The great thing about being a somewhat butch woman is that society doesn’t really give you a hard time. I can wear jeans, fix my car, lift heavy objects and swear in public and while it’s not always the most acceptable behavior, it generally won’t get me beat up. Crossdressers have a harder time of it. Not only do many people not even really understand what crossdressing is or what crossdressers do, but the community itself is fractured on many of these questions. This book is written by the wife of a crossdresser discussing not only the CD community, but also the community of partners of crossdressers.
Boyd [a pseudonym, maybe so she could go next to Jennfier Boylan on the shelves?] not trying to make friends here, she’s trying to tell it like it is. While she’s not hostile to her husband’s crossdressing, it’s also not the easiest thing in the world for her. She has interacted with other support groups for partners of straight crossdressers and has had difficulty finding simpatico with other CD’s wives. She discusses many of the problems couples can have when one of them is a crossdresser [odd sex lives, telling the family, deciding “who is the woman” in many situations] and maintains that there is no “normal” crossdressing scenario, that they are all different. One of the more interesting observations she has, about her husband and the CD community in general, is how she feels that crossdressers [similar to drag queens] often do not want to be women, they want to embody some sort of Platonic womanness they see in society. Instead of doing this --as the author wryly suggests -- by taking a pay cut and helping her clean the kitchen -- they prefer to act out stereotypical gender roles [hair, makeup, shoes, femininity] which can be aggravating to a real female who has to take the whole package and parcel every day.

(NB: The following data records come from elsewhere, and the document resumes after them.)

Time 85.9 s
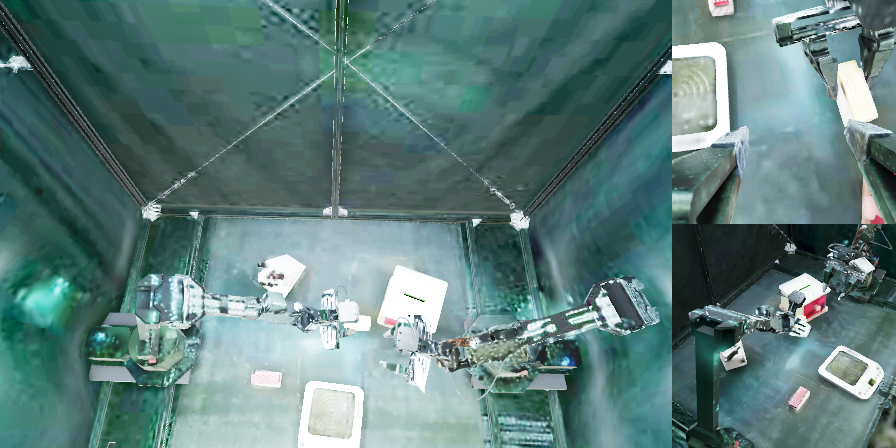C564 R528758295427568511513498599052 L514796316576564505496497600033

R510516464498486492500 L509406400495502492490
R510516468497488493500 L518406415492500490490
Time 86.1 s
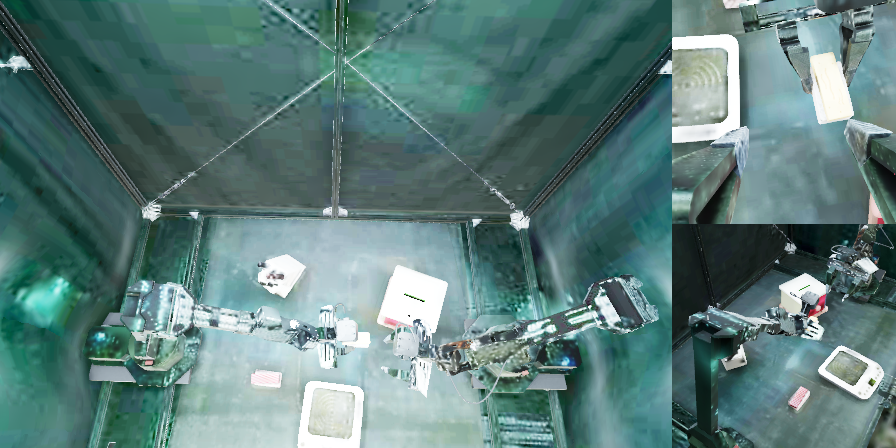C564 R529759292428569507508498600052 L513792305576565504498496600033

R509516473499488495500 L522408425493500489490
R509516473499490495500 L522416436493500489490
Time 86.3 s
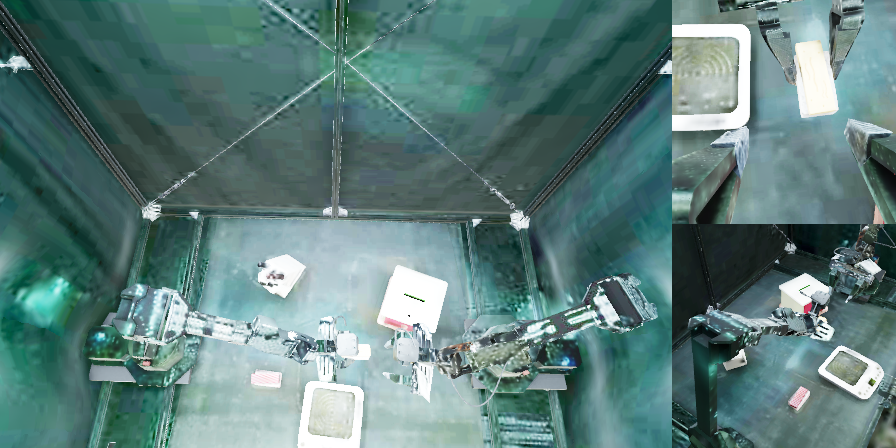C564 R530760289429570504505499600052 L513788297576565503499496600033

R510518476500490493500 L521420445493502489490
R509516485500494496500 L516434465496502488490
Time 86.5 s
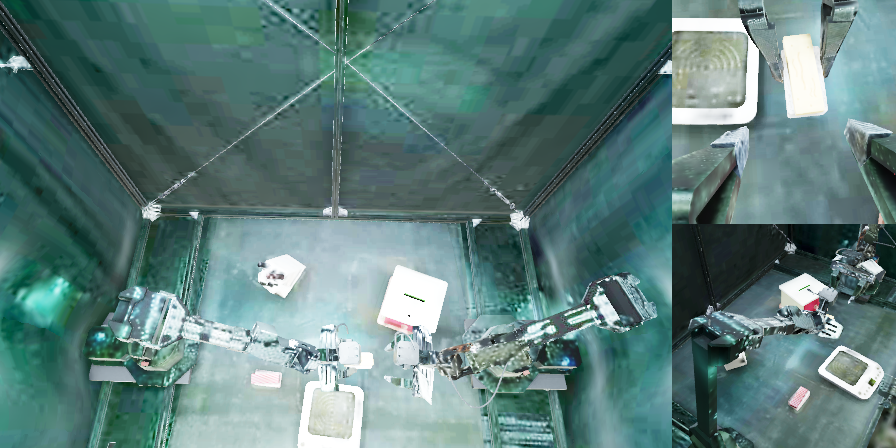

Boyd clearly loves her husband and loves the CD community. Even so, many of her words have an edge to them. She has been frustrated trying to express her opinions that go against the normative CD ideals that are represented by national support groups like Tri-Ess who believe that all, or mostly all, crossdressers are straight. If this is true, counters Boyd, then what is with the prevalence of “forced feminization” porn among CDs, and why does my stright monogamous husband flirt with me? This book will ask as many questions as it answers, but it’s a rollicking good read and worthwhile for anyone even remotely interested in gender issues.